Cadence Lp? I realized that I have seen a Cadence, though I don’t know if the one marked Lp is similar to the Formula version. Saw a Cadence Lp in a paddle group last night, had seen it a while before and forgotten. Older boat, well-built from the looks of it, little perimeter rigging compared to current boats, decks that are high compared to my Explorer but probably were extremely low some years ago compared to most North American boats, I’d guess an average beam compared to current boats and looked to be a somewhat less active hull than say a hard chined Foster boat. Formula like this but diff?
Purpose built/design Different boats are designed to support different uses. The Nordkapp is notoriously tender unladen. It was designed specifically for expeditions. When heavily loaded, a Nordkapp is amnong the more stable and fastest of kayaks in textured seas.
When I’ve paddled an unloaded Nordkapp, I felt as if I was skittering around on top of the water.
It is kind of silly that so many of us are paddling expedition boats as day boats.
Day Boats The above list has some great boats. Even better, the about 16’ crop of boats includes a lot that are really fun boats to spend time in because they have the stabilities of bigger boats with a lot more action. So if you get caught out in more than you intended the boats will handle it, but in the meantime you can have a ball with being sideways and upside down in them. We’ve paddled a bunch, currently have a Vela for me and are waiting for delivery on a Romany. (which also comes in a low volume version)
My only complaint is that an average sized woman will still find that there is some fitting to be done to get these boats on their bodies right. Even the Vela, clearly a small person’s boat, took some extra padding and moving the seat forward to get it set up for me. But it is a very fun boat, and nicely sized for shorter trips at 15’8".
Except for SOF… … those are not what I mean by day boats.
They’re just shorter, or maybe for smaller paddlers. Maybe a bit more playful - but that would be “play boats”, which is not always the same thing as “day boats”.
They still have a lot more volume/weight/features than you need for a couple hour leisure or workout paddle. They have the same features larger as expedition/touring boats. You could easily do overnights (or weeks in them) you just couldn’t go as far as they are a bit slower.

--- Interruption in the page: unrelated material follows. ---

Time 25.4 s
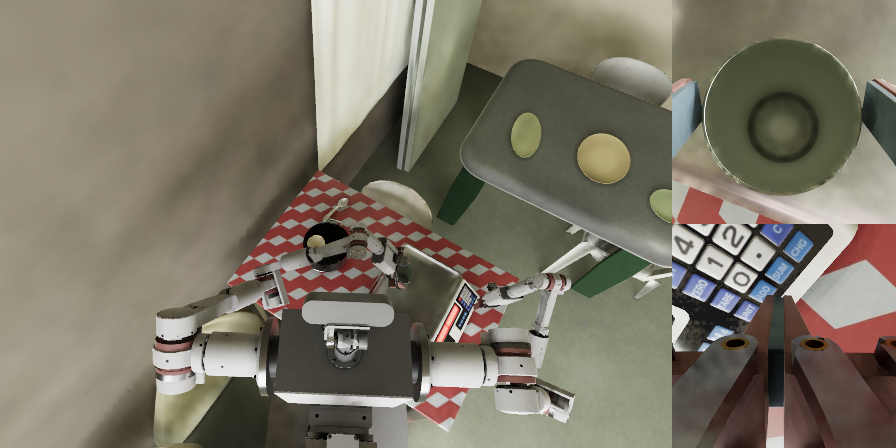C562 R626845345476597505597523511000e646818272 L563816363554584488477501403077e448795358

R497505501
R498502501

When I say day paddling boat I mean a light weight low volume minimalist boat that has no emphasis on gear hauling (could be for play, or covering ground, or whatever - lot’s of design options). None on your list, except one-off SOFs (which are hardly commercial), really fit that.
There are lots of day boats for specialized uses: Surf Skis and race boats are examples of commercial “day boats” for open water go fast paddlers. WW boats are day boats for river running. In the sea/tour performance range the options get pretty thin.
day boat? Greyak–would you include the BBK Valkyrie or Idun in your category of day boats? They’re pretty minimalist, low volume. You can squeeze backpacking gear in there, but they seem a lot better suited to day trips than long trips.
sort of. Maybe even the Recluse if it were built light enough - but at similar size and weight to my Q700 - I'd have to say no. It's all relative and I'm comparing to a Kevlar boat.